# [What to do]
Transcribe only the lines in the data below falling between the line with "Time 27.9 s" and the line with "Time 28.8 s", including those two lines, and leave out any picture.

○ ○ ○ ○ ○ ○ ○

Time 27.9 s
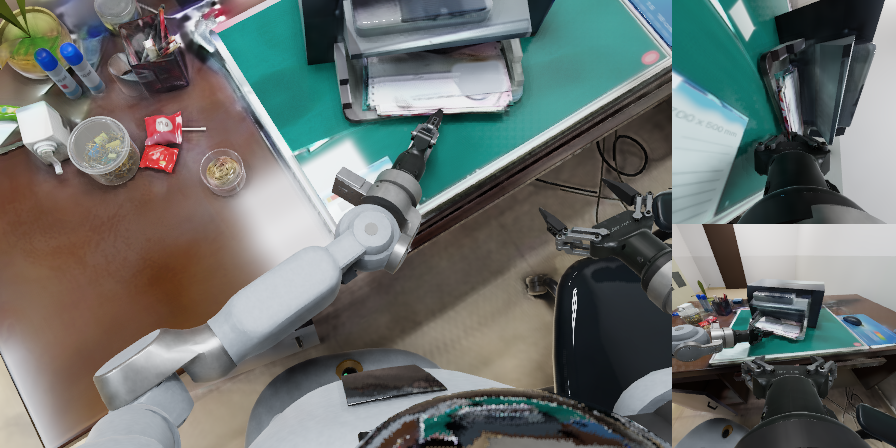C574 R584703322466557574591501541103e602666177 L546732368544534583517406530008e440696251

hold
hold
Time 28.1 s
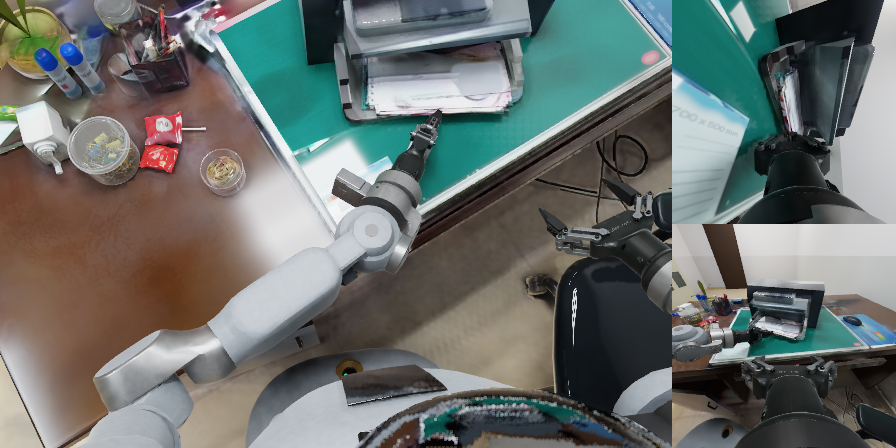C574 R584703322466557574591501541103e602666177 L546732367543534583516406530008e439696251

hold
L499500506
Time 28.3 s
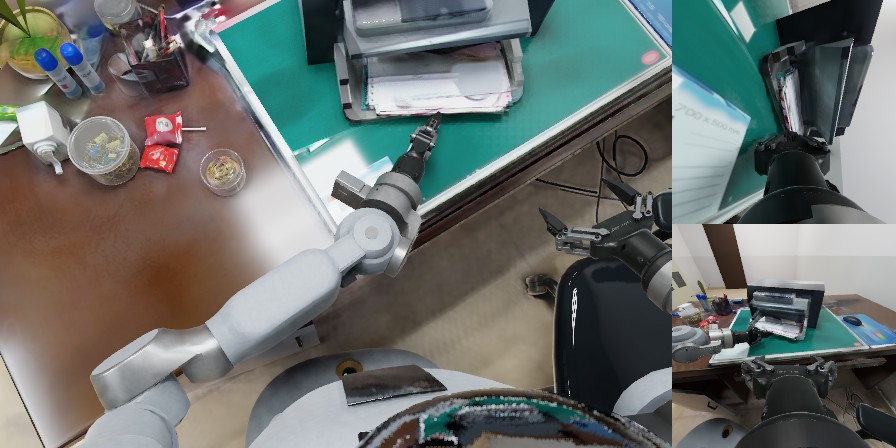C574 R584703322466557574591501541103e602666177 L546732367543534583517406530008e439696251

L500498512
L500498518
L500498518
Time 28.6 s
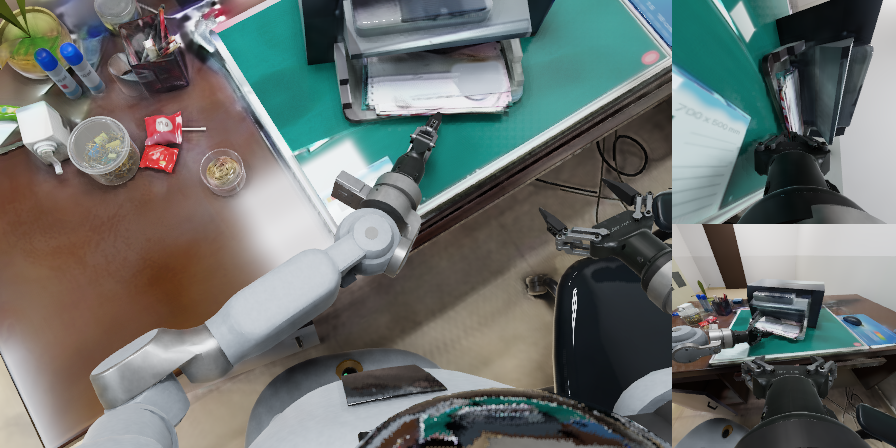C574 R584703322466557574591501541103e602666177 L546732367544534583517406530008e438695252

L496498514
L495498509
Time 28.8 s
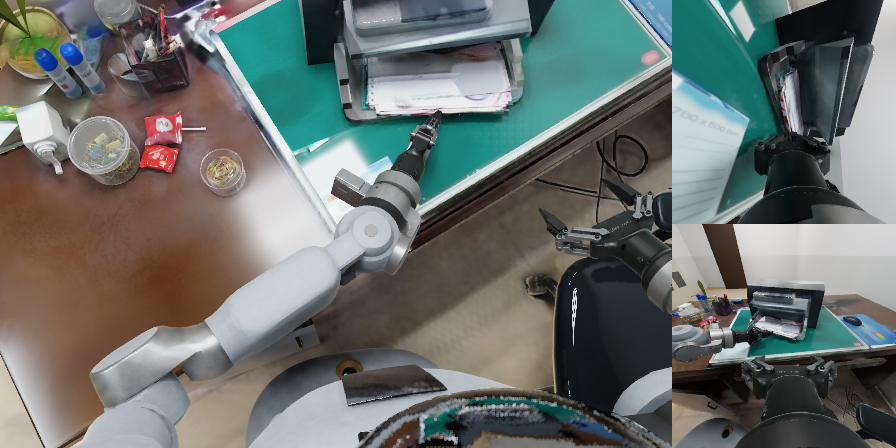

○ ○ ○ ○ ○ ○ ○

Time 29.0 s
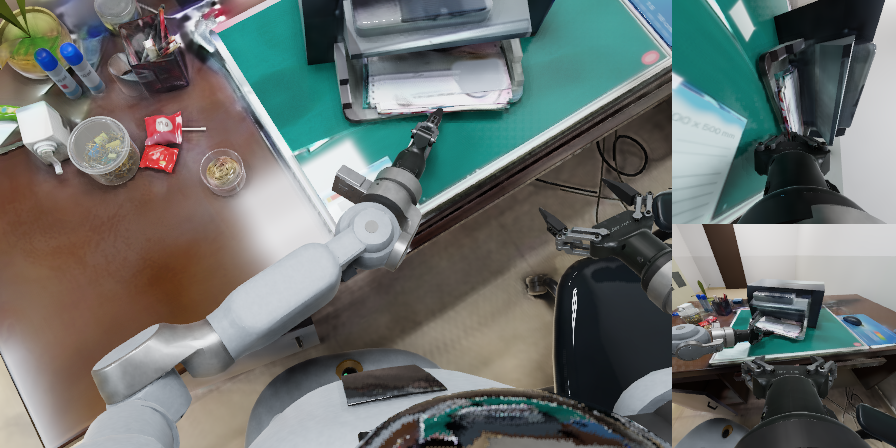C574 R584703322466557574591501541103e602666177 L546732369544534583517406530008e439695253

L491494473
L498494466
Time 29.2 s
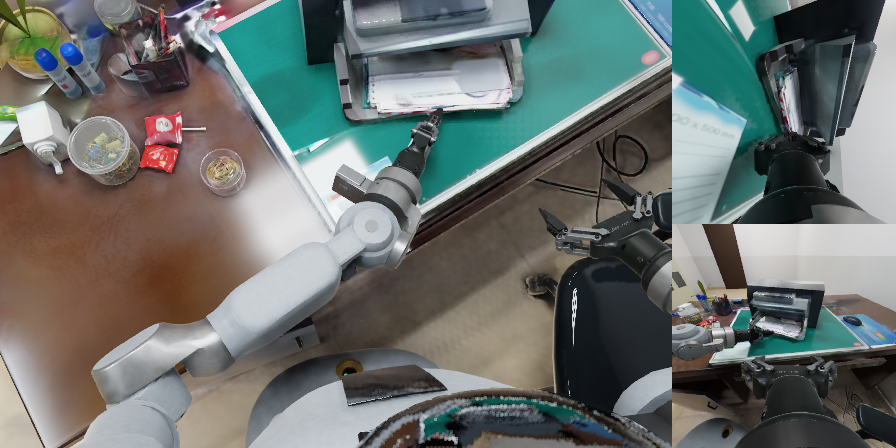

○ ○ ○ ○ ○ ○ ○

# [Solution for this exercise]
Time 27.9 s
C574 R584703322466557574591501541103e602666177 L546732368544534583517406530008e440696251

hold
hold
Time 28.1 s
C574 R584703322466557574591501541103e602666177 L546732367543534583516406530008e439696251

hold
L499500506
Time 28.3 s
C574 R584703322466557574591501541103e602666177 L546732367543534583517406530008e439696251

L500498512
L500498518
L500498518
Time 28.6 s
C574 R584703322466557574591501541103e602666177 L546732367544534583517406530008e438695252

L496498514
L495498509
Time 28.8 s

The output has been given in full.